There was spider on the sliding door out to our deck the other night while I was making dinner.  He caught me off guard, and freaked the living daylights out of me.  I had walked over toward the door to get into a cupboard and Sam, my dog acted as if he'd like to go out.  I started to slide the door open when I saw him.  He was creepy.  I began to realize if I slid the door wide enough for my dog to go outside, the spider could drop off the glass and be in my house. 
I have an odd fear of spiders.  For some odd reason, I fear they will jump on my face, grow instantly to a ginormous size and kill me.  It doesn't make any difference how many times I tell myself that's an insane idea.  It doesn't matter that I'm definitely bigger than the small crawly thing and can crush it with my shoe.  It didn't seem to matter much last night that there was a barrier between me and that. . .  thing.  I closed the door.  I stepped away.  I took my dog to another door to see if he really had to go out.  And then I finished making dinner with one eye on that monster just waiting to creep all over me.  When my sweet husband came home, he rescued me and gained the title of Hero in my eyes and heart.
As I made dinner and tried to fight my irrational fear, God spoke to my heart.  He didn't try to defend his tiny creation.  I think my whole spider phobia makes Him chuckle a bit and roll his parental eyes.  Instead  God began to ask me questions about other fears in my life.  Fear has become an issue that I have been battling, and thankfully God is confirming strength and confidence within me.  And yet, Fear had begun to wiggle into my thought processes again, and God knew He needed to squelch it. 
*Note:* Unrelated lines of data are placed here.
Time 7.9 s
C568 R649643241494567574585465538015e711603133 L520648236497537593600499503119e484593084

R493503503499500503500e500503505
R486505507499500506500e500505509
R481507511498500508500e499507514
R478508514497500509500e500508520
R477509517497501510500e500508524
God is so gracious and patient.  God reminds me again and again that He is more than able to "accomplish infinitely more than we might ask or think." (Ephesians 3:20 NLT) This morning God affirmed and strengthened me in my battle against fear for I found myself comparing myself to someone else and fearing that I was "less than."  Romans 5:3-5 says, "We can rejoice, too, when we run into problems and trials, for we know that they help us develop endurance.  And endurance develops strength of character, and character strengthens our confident hope of salvation.  And this hope will not lead to disappointment  For we know how dearly God loves us, because he has given us the Holy Spirit to fill our hearts with his love."  (NLT)  Fear is just a problem, a conflict that I need to lay before my Lord and allow Him to develop endurance within me.  Fear is a trial that is teaching me that God created me, loves me (dearly Romans says!) and delights in me.  Fear does not dictate who I am, nor who I belong to.  Fear doesn't change the truth that I have been saved and have a confident hope in my salvation.  Fear can't remove God's Holy Spirit from my life.  Fear is an emotional reaction and my God is always bigger.
I still don't like spiders. I will find someone to rescue me every time one crosses my path if I can.  And I am conquering fear, the every day kind, the kind that paralyzes you and keeps you from living the life God desires.  As I child of the King, I align myself with the Israelites, God's children, and claim a promise made to them in Isaiah 41:9,10 "I have called you back from the ends of the earth, saying, 'You are my servant.' For I have chosen you and will not throw you away.  Don't be afraid, for I am with you.  Don't be discouraged, for I am your God. I will strengthen you and help you.  I will hold you up with my victorious right hand." (NLT) 
All honor and glory to the King of Glory, for He is accomplishing infinitely more inside of me. Amen and amen.